Specialization and Differentiation

Specialization is a fundamental characteristic of multicellular systems whether they are composed of living cells, social insects, or digital devices.

Specialization goes hand-in-hand with a redistribution of complexity. The individual elements become simpler and the orchestration of these simpler elements becomes more complex.

“...in evolution, as higher-level entities arise from associations of lower-level organisms, and as these [higher level] entities acquire the ability to feed, reproduce, defend themselves, and so on, the lower-level organisms will tend to lose much of their internal complexity.”[1]

For example, single-cell organisms maintain a wide range of complex behavior in order to respond to the range of possible environmental conditions they may encounter. Most of those capabilities are seldom used. Cells in multicellular organisms can instead rely on the whole organism adapting to changing conditions via a multicellular response. So the individual cells can dispense with the rarely used functions. Social insects demonstrate the same sort of tradeoff: “...individuals of highly social ant species are less complex than individuals from [socially] simple ant species.[2]

Specialization is deeply intertwined with the other three multicellular organizing principles in part because the orchestration of many kinds of simple elements requires more careful messaging mechanisms and a different sort of communication strategy called stigmergy.

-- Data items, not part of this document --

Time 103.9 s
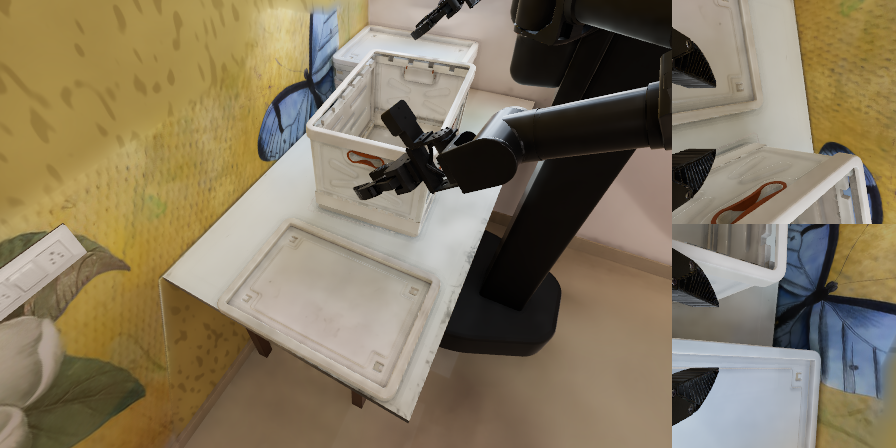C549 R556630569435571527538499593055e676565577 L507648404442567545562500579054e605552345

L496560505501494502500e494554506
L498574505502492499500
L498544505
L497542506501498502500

Specialization begins at the level of individual cells in multicellular organisms and that specialization is almost always permanent. Bacterial cells capable of participating in biofilms (cooperative communities of single-cell organisms) usually must also be able to live as isolated cells. Only when single-cell organisms participate in a cooperative biofilm do they temporarily specialize. Metazoan cells, i.e., the cells in “true” multicellular organisms, don’t just temporarily specialize, they permanently differentiate as the organism develops from a fertilized egg to an adult.

“The different cell types in a multicellular organism differ dramatically in both structure and function. If we compare a mammalian neuron with a lymphocyte, for example, the differences are so extreme that it is difficult to imagine that the two cells contain the same genome." (see here for more detail)

Occasionally, through some mischance, a cell loses some of its differentiation. The cells in which this occurs are called neoplastic (i.e., newly changeable). Neoplastic cells are not just abnormal, they form tumors. Tumors may be benign, but are often a hallmark of cancer.

Multicellular specialization at the cellular level is possible because the environment faced by a cell in a multicellular organism is quite different from and more benign than that faced by a single-cell organism in its natural environment. Metazoan cells live in a cooperative, nearly homeostatic environment protected and nourished by the whole organism. In contrast, a single-cell organism must be prepared to deal with all sorts of unfavorable circumstances such as predators, changing abundance of nutrients, and toxic chemicals. That flexibility requires each cell to support a large complex repertoire of behavior.

Multicellular specialization at the cellular level is necessary because maintaining the full complement of all possible behavior is costly, dangerous, and/or incompatible with requirements of the specialized functions. For individual cells, one obvious cost is energy consumption; the maintenance of all the unnecessary cellular machinery is not free. Since each specialized Metazoan cell uses only a small fraction of the total genome, its energy costs can be dramatically reduced. But also cell specialization induces very different and incompatible cellular biochemistry, shape, and function. A nerve cell could not function as a reliable communication channel between point A and point B if it also builds bone around itself, fills itself with hemoglobin to carry oxygen, accumulates fat, and secretes stomach acid.

Perhaps the most important benefit is that specialization reduces the number and type of messages to which the cell can respond. There are thousands of different types of molecular messages active in a complex multicellular organism. Each cell responds to just a small subset. It would be more than meaningless for a cell to retain the ability to respond to all these messages - it would be chaos. Worse, a general-purpose cell would be susceptible to all viruses. Viruses infect a cell by binding to particular surface proteins. Since different surface proteins characterize different specialized cells, each kind of virus can infect only certain types of cells -- those that have the right binding sites. The cold virus infects cells in the nasal passages, the hepatitis virus infects certain liver cells, the HIV virus infects certain cells in the immune system, and so forth. If every cell expressed all cell markers, any virus could bind to and infect all cells. Catching a cold would be fatal.

In this coevolutionary world of today's Internet where computer viruses and worms run rampant, a similar necessity for specialization in computing should be obvious.



[1] A Complexity Drain on Cells in the Evolution of Multicellularity, McShea, D. W., Evolution, Vol 56, No. 3 Pages: 441-452, 1997. And, “ The hierarchical structure of organisms: a scale and documentation of a trend in the maximum.” McShea, D.W., Paleobiology 27:405-423, 2001.

[2]Individual versus social complexity, with particular reference to ant colonies,” Anderson, C & McShea, D. W. Biol. Rev., vol 76, pp. 211-237, 2001. Note: the individual ants of highly social species are not only less complex, but more specialized and more varied in size and shape. Yet, as with specialized metazoan cells, they all have the same genetic complement.